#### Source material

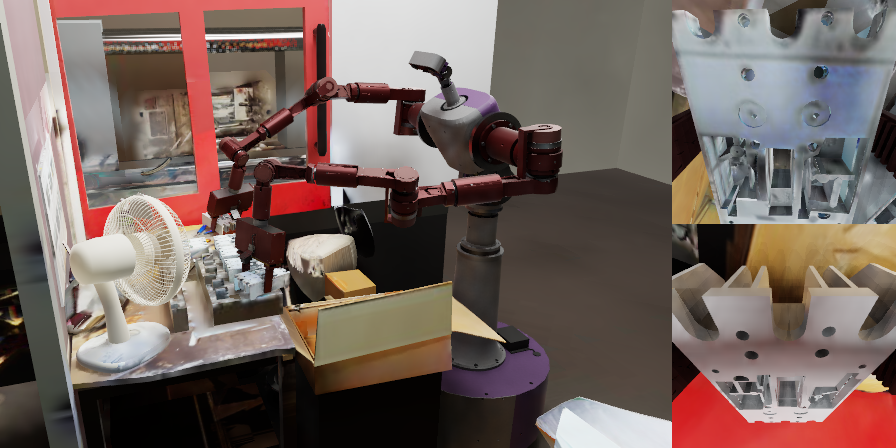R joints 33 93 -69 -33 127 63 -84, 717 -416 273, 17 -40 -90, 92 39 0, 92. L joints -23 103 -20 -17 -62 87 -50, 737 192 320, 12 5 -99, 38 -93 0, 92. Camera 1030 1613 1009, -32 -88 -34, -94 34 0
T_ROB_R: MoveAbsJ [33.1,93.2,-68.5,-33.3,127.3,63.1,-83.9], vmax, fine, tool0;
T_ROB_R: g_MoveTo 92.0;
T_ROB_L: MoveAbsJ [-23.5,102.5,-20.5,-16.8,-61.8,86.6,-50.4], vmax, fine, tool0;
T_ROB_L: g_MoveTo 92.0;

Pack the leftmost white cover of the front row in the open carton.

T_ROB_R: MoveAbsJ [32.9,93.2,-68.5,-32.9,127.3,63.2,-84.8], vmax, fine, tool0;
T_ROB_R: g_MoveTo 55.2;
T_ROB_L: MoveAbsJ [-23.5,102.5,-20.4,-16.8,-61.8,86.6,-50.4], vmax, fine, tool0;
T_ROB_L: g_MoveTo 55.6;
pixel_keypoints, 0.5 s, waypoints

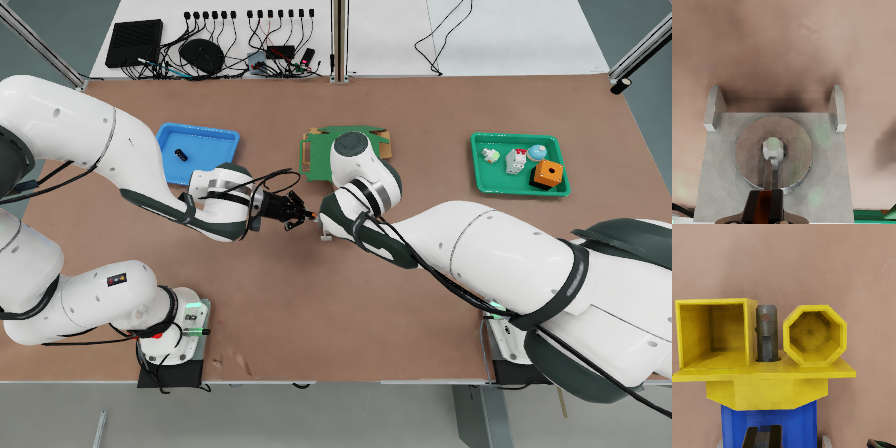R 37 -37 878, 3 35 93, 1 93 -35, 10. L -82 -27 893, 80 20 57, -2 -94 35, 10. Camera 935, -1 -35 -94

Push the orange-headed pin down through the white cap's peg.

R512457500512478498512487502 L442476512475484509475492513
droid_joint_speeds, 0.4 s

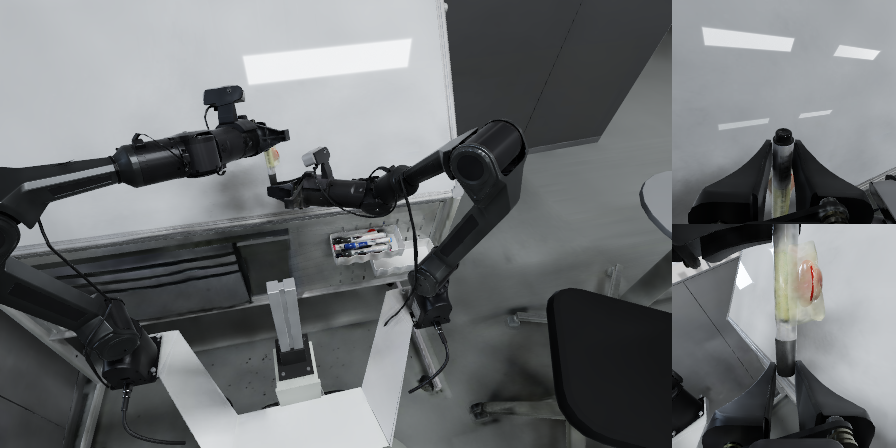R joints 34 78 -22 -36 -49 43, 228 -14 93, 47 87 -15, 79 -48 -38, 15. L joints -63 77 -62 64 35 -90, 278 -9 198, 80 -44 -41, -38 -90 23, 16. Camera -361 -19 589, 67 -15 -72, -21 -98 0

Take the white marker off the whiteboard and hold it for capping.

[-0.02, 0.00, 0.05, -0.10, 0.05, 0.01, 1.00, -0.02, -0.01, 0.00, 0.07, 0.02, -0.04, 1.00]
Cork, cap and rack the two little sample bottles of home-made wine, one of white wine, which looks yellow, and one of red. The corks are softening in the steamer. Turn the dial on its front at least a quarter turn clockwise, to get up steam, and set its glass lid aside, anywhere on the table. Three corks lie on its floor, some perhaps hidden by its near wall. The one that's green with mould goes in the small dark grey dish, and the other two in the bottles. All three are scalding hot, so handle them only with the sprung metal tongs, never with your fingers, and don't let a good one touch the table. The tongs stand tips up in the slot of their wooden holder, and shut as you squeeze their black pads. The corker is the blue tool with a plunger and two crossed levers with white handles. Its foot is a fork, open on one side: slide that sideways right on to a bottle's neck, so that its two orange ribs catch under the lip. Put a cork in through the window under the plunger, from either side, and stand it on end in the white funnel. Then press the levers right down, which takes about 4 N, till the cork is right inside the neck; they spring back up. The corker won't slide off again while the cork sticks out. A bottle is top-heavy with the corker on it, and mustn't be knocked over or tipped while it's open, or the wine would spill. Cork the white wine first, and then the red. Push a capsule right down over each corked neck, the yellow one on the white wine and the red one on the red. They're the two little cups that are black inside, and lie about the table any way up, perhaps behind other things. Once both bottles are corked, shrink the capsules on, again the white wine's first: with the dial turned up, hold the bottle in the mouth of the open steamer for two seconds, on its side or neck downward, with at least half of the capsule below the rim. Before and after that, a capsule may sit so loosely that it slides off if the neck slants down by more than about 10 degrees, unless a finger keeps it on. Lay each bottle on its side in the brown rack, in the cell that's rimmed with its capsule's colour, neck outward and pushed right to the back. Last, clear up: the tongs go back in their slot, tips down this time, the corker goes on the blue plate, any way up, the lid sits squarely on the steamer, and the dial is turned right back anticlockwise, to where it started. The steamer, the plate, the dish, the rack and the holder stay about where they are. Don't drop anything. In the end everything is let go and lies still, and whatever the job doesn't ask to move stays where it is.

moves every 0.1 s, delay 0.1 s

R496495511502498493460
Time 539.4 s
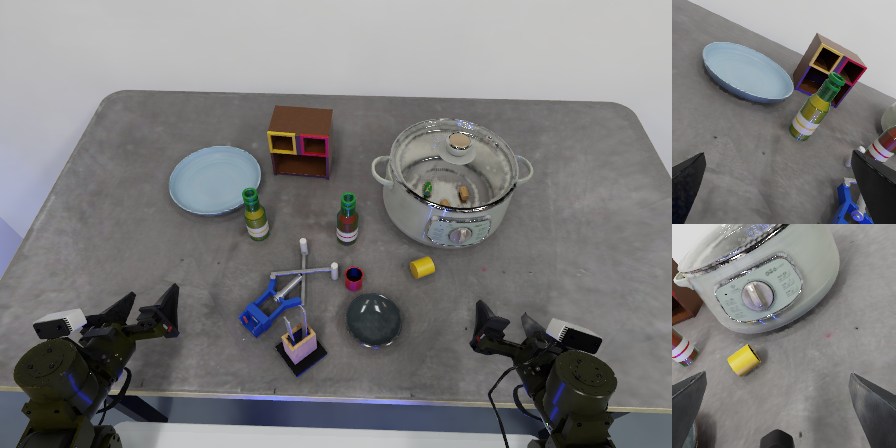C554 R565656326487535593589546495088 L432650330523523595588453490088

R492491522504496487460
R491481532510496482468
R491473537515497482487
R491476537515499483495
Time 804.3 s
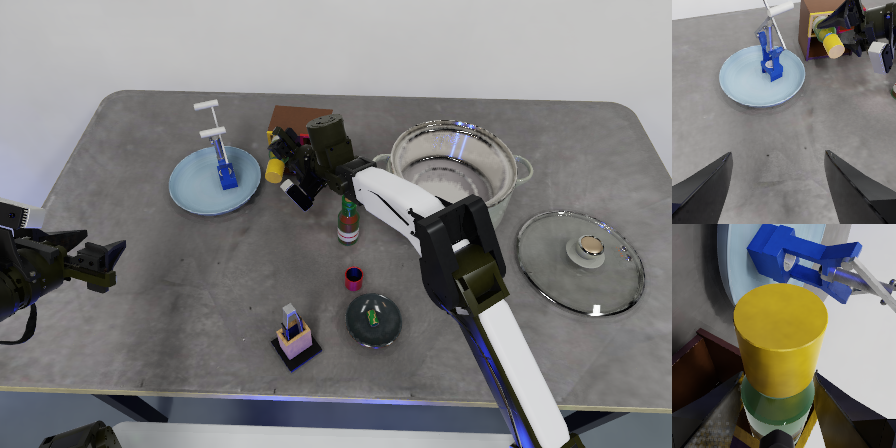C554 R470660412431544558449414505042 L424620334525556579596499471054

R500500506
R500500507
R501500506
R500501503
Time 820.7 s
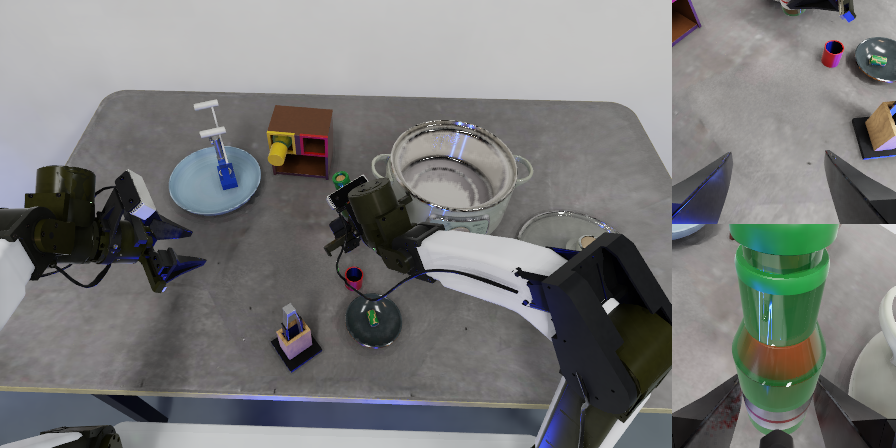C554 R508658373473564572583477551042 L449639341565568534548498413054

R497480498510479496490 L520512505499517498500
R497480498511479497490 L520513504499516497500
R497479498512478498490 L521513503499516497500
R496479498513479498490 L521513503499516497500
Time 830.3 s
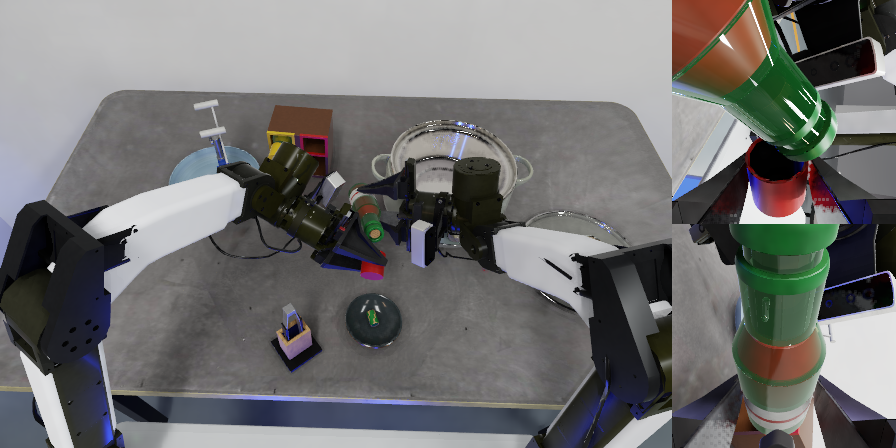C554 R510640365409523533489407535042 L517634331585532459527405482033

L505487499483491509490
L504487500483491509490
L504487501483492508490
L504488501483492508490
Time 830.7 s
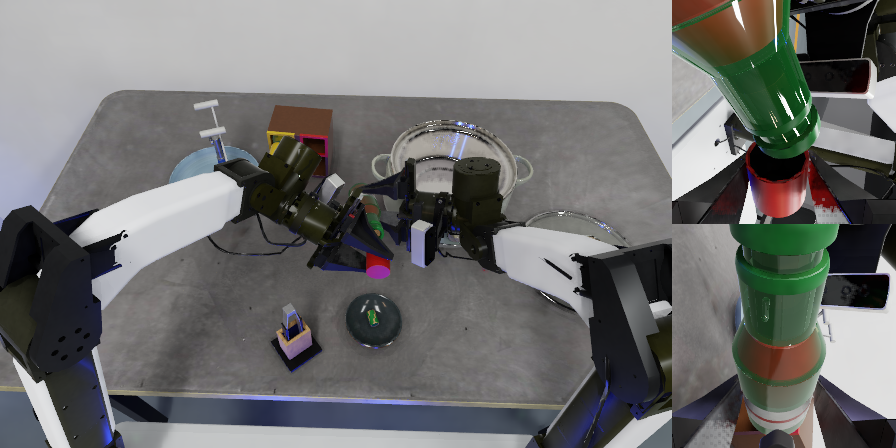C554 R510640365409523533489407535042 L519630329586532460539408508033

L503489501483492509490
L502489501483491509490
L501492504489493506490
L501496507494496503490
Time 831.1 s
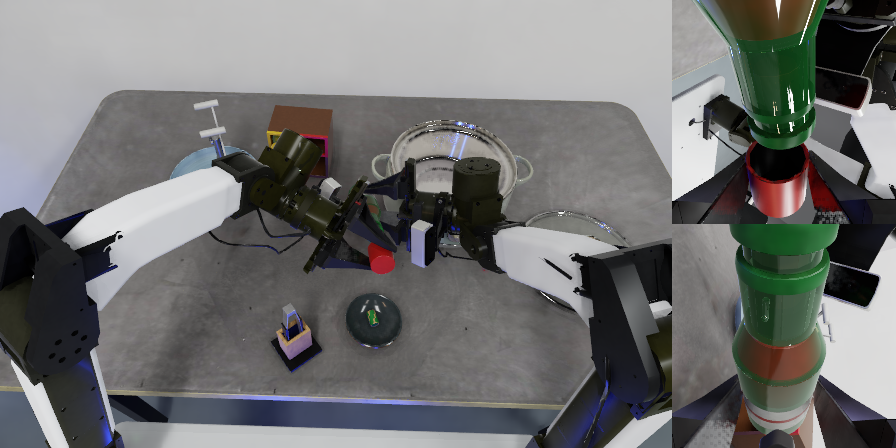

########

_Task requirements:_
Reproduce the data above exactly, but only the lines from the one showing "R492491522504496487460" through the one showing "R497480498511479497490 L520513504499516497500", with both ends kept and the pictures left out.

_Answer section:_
R492491522504496487460
R491481532510496482468
R491473537515497482487
R491476537515499483495
Time 804.3 s
C554 R470660412431544558449414505042 L424620334525556579596499471054

R500500506
R500500507
R501500506
R500501503
Time 820.7 s
C554 R508658373473564572583477551042 L449639341565568534548498413054

R497480498510479496490 L520512505499517498500
R497480498511479497490 L520513504499516497500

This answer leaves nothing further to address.